とうとう肩を並べると、スズカがこちらにちらりと視線を向けるのがわかった。位置取り争い。抜きつ、抜かれつ。

 

この光景を真正面から見れば、なかなか愉快な画になっているに違いない。

 

スズカの息遣いが、すぐ横で聞こえる。どくんどくん、と自分の鼓動が耳の中で暴れている。
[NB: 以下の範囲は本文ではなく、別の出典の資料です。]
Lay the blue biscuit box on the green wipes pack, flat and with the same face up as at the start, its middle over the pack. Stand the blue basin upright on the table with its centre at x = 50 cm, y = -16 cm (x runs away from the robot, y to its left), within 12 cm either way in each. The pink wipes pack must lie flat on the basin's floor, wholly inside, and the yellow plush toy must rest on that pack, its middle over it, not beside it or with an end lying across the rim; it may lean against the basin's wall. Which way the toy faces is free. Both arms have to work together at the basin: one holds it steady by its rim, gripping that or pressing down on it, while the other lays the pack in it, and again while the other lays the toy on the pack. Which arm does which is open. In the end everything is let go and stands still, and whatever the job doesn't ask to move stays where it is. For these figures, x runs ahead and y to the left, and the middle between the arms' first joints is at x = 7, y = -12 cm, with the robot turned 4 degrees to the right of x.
スズカと視線を交わして、どちらともなく笑い合う。

 

「でも、先頭の景色は、譲りませんよ……!」

 

ロケットのように再点火して、スズカが一気に距離を離す。同じように後を追おうとしたけれど、彼女の身につけた技術まで模倣できるわけもなく、俺は大差をつけられてゴールを通過した。

 

先に息を整えていたスズカが、ふう、と頬を緩める。土に汚れた体操服のまま、ぎゅうと抱きついてくる。妙なところで甘えたがりだ。

 

「やっぱり、スズカは速いよ」

「ふふっ。トレーナーさんも練習をすれば、すぐに追いつけるようになりますよ」

 

緑の耳当てをピクピク揺らしながら、スズカが胸を張る。

 

いや俺は元に戻りたいんだが、という本音を飲み込んで、すっかり同じ高さになってしまったスズカの頭を撫でる。

 

「また、やろうか」

「はい。お願いしますね」

 

スズカは屈託のない笑みを浮かべて、俺はなんとなく、仕方ないなあ、と。そんな気分にさせられた。